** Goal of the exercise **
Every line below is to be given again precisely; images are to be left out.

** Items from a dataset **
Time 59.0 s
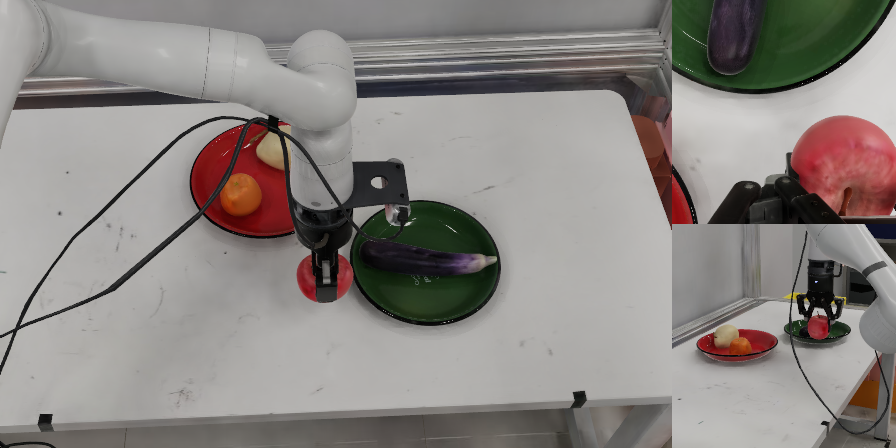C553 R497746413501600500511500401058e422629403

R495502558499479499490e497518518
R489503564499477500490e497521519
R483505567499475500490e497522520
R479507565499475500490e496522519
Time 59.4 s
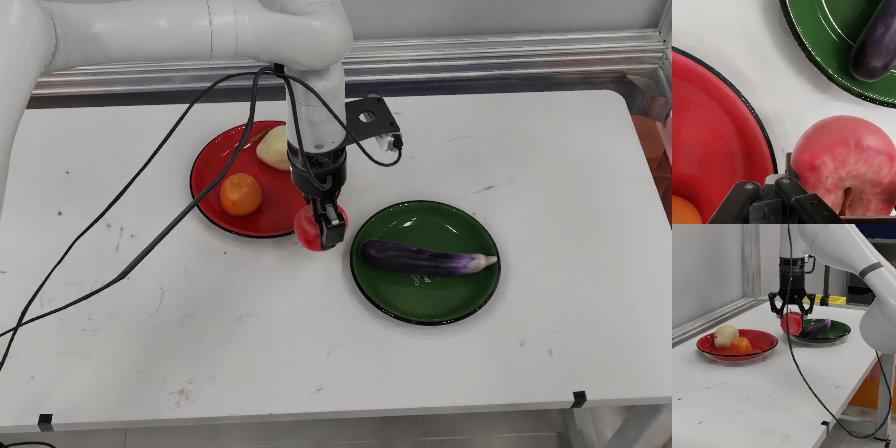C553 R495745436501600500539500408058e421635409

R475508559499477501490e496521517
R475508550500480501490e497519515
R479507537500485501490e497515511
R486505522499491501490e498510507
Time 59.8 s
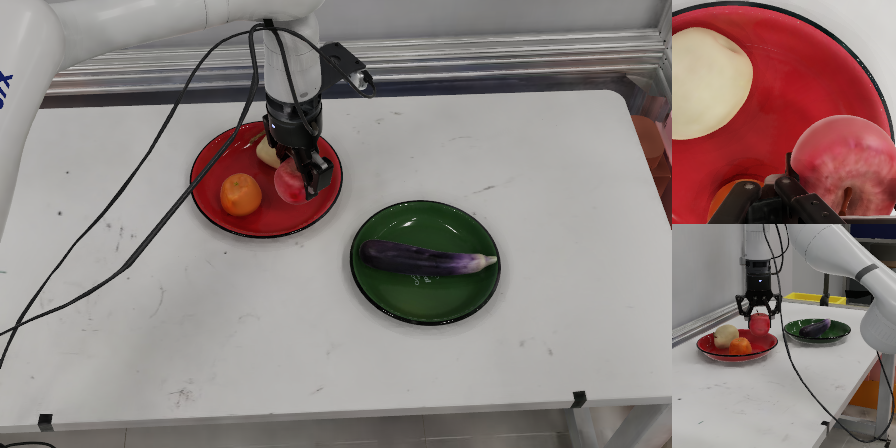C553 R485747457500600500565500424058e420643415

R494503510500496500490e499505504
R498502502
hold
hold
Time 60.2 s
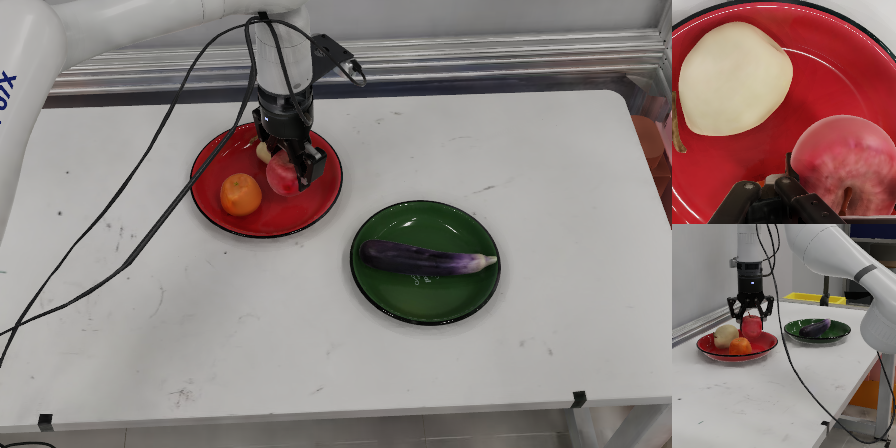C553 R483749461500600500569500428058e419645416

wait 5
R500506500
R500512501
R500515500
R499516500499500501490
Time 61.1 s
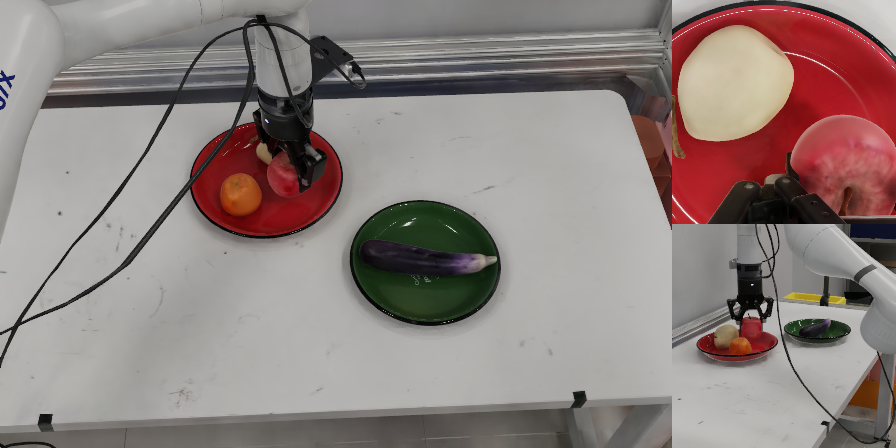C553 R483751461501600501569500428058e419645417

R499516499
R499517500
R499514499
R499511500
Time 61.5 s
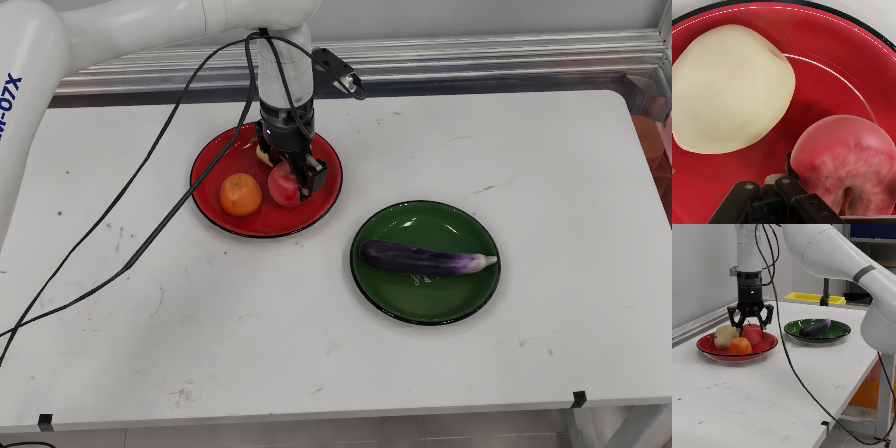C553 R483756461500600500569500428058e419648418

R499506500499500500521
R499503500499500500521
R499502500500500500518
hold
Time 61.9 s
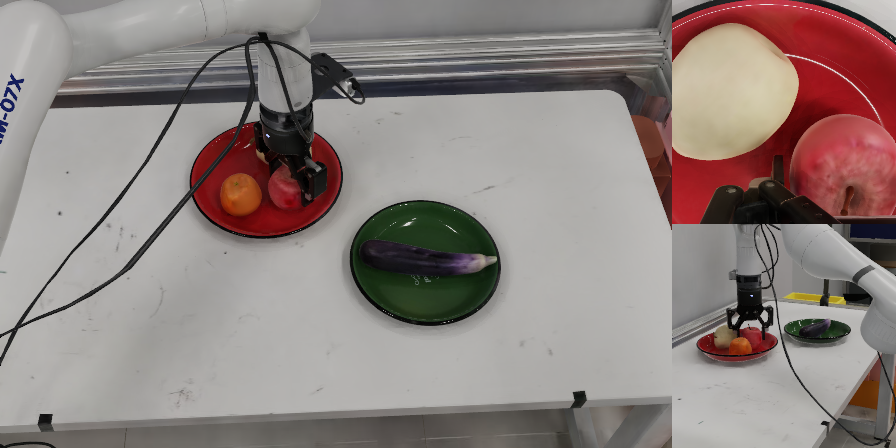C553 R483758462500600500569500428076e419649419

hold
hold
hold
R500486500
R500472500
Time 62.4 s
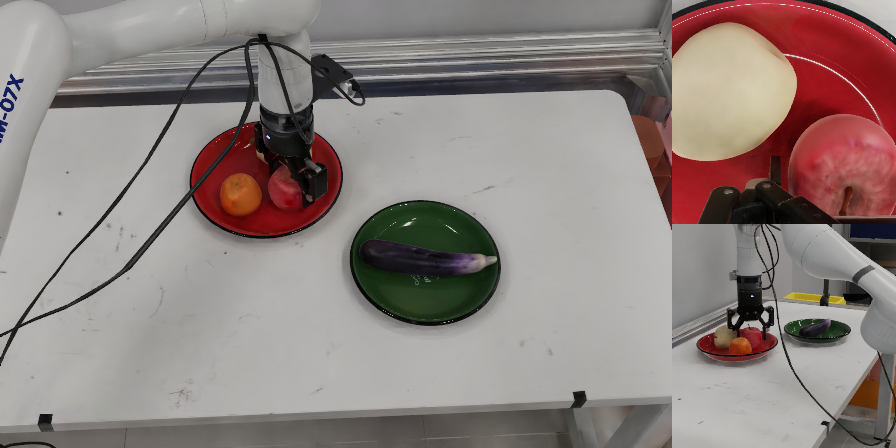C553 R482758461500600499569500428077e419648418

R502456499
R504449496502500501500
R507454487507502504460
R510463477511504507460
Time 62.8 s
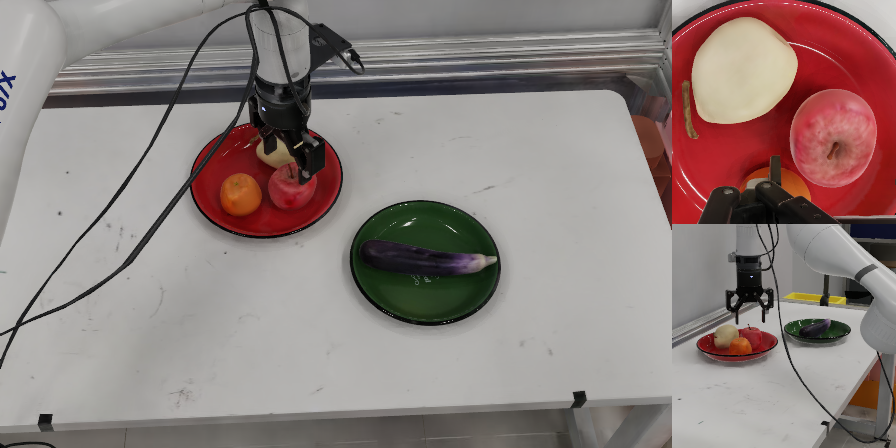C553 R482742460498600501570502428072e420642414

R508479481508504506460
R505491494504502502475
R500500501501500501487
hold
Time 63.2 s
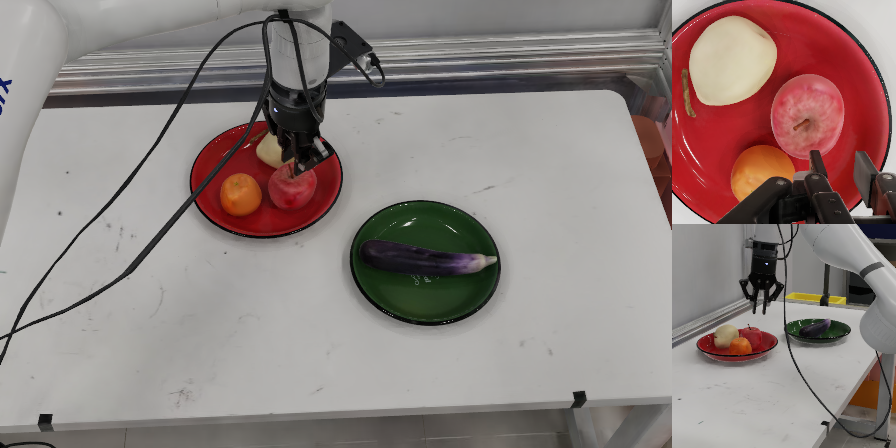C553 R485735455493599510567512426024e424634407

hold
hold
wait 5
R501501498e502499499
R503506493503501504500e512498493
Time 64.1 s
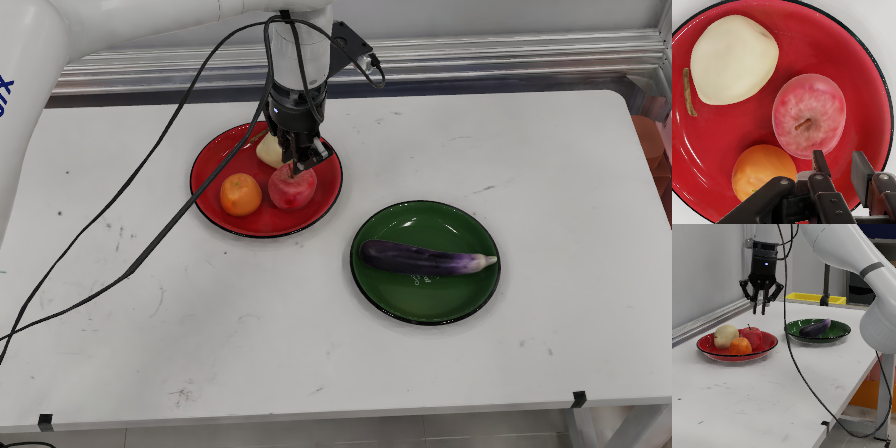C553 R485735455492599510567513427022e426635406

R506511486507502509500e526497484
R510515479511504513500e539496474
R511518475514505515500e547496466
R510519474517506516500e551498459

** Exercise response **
Time 59.0 s
C553 R497746413501600500511500401058e422629403

R495502558499479499490e497518518
R489503564499477500490e497521519
R483505567499475500490e497522520
R479507565499475500490e496522519
Time 59.4 s
C553 R495745436501600500539500408058e421635409

R475508559499477501490e496521517
R475508550500480501490e497519515
R479507537500485501490e497515511
R486505522499491501490e498510507
Time 59.8 s
C553 R485747457500600500565500424058e420643415

R494503510500496500490e499505504
R498502502
hold
hold
Time 60.2 s
C553 R483749461500600500569500428058e419645416

wait 5
R500506500
R500512501
R500515500
R499516500499500501490
Time 61.1 s
C553 R483751461501600501569500428058e419645417

R499516499
R499517500
R499514499
R499511500
Time 61.5 s
C553 R483756461500600500569500428058e419648418

R499506500499500500521
R499503500499500500521
R499502500500500500518
hold
Time 61.9 s
C553 R483758462500600500569500428076e419649419

hold
hold
hold
R500486500
R500472500
Time 62.4 s
C553 R482758461500600499569500428077e419648418

R502456499
R504449496502500501500
R507454487507502504460
R510463477511504507460
Time 62.8 s
C553 R482742460498600501570502428072e420642414

R508479481508504506460
R505491494504502502475
R500500501501500501487
hold
Time 63.2 s
C553 R485735455493599510567512426024e424634407

hold
hold
wait 5
R501501498e502499499
R503506493503501504500e512498493
Time 64.1 s
C553 R485735455492599510567513427022e426635406

R506511486507502509500e526497484
R510515479511504513500e539496474
R511518475514505515500e547496466
R510519474517506516500e551498459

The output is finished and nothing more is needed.